Andrew Weiner Wed, 13 Jan 2016 15:52:02 -0800

Thanks for your continuing help.  Here is some additional info.

*OS/architecture*
output of *cat /proc/version*:
Linux version 2.6.18-400.1.1.el5 (mockbu...@x86-012.build.bos.redhat.com)


output of *lsb_release -a*:
LSB Version:
 
:core-4.0-amd64:core-4.0-ia32:core-4.0-noarch:graphics-4.0-amd64:graphics-4.0-ia32:graphics-4.0-noarch:printing-4.0-amd64:printing-4.0-ia32:printing-4.0-noarch
Distributor ID: RedHatEnterpriseServer
Description:    Red Hat Enterprise Linux Server release 5.11 (Tikanga)
Release:        5.11
Codename:       Tikanga

*Running a local job*
I have confirmed that I can successfully run python jobs using
bin/spark-submit --master local[*]
Specifically, this is the command I am using:
*./bin/spark-submit --master local[8]
./examples/src/main/python/wordcount.py
file:/home/<username>/spark-1.6.0-bin-hadoop2.4/README.md*
And it works!

*Additional info*
I am also able to successfully run the Java SparkPi example using yarn in
cluster mode using this command:
* ./bin/spark-submit --class org.apache.spark.examples.SparkPi     --master
yarn     --deploy-mode cluster     --driver-memory 4g     --executor-memory
2g     --executor-cores 1     lib/spark-examples*.jar     10*
This Java job also runs successfully when I change --deploy-mode to
client.  The fact that I can run Java jobs in cluster mode makes me thing
that everything is installed correctly--is that a valid assumption?

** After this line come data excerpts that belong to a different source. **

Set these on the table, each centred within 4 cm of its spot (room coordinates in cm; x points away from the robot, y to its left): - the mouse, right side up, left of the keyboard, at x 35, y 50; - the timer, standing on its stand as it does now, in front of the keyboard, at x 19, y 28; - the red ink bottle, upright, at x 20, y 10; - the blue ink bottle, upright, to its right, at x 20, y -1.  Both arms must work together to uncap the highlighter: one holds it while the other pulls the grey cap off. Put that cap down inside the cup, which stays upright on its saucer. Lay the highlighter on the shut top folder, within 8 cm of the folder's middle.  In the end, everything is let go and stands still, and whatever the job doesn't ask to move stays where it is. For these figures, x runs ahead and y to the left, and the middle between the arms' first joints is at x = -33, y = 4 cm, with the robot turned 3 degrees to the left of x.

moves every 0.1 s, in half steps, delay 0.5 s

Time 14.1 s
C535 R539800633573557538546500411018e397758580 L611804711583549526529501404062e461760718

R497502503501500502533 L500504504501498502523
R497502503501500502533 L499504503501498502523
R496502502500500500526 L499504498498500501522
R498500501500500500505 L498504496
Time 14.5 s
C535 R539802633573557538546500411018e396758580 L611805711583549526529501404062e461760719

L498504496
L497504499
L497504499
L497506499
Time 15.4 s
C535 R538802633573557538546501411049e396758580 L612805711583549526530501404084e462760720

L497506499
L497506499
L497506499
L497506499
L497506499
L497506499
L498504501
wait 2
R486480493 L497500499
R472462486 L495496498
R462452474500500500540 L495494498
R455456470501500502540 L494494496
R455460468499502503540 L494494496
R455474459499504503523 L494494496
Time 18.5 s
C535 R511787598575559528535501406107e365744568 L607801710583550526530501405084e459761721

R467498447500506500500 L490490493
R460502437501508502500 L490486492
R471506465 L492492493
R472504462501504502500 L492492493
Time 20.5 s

The problem remains that I cannot submit python jobs.  Here is the command
that I am using to try to submit python jobs:
* ./bin/spark-submit      --master yarn     --deploy-mode cluster
--driver-memory 4g     --executor-memory 2g     --executor-cores 1
./examples/src/main/python/pi.py     10*
Does that look like a correct command?  I wasn't sure what to put for
--class so I omitted it.  At any rate, the result of the above command is a
syntax error, similar to the one I posted in the original email:

Traceback (most recent call last):
  File "pi.py", line 24, in ?
    from pyspark import SparkContext
  File "/home/<username>/spark-1.6.0-bin-hadoop2.4/python/pyspark/__init__.py",
line 61
    indent = ' ' * (min(len(m) for m in indents) if indents else 0)
                                                  ^
SyntaxError: invalid syntax


This really looks to me like a problem with the python version.  Python 2.4
would throw this syntax error but Python 2.7 would not.  And yet I am using
Python 2.7.8.  Is there any chance that Spark or Yarn is somehow using an
older version of Python without my knowledge?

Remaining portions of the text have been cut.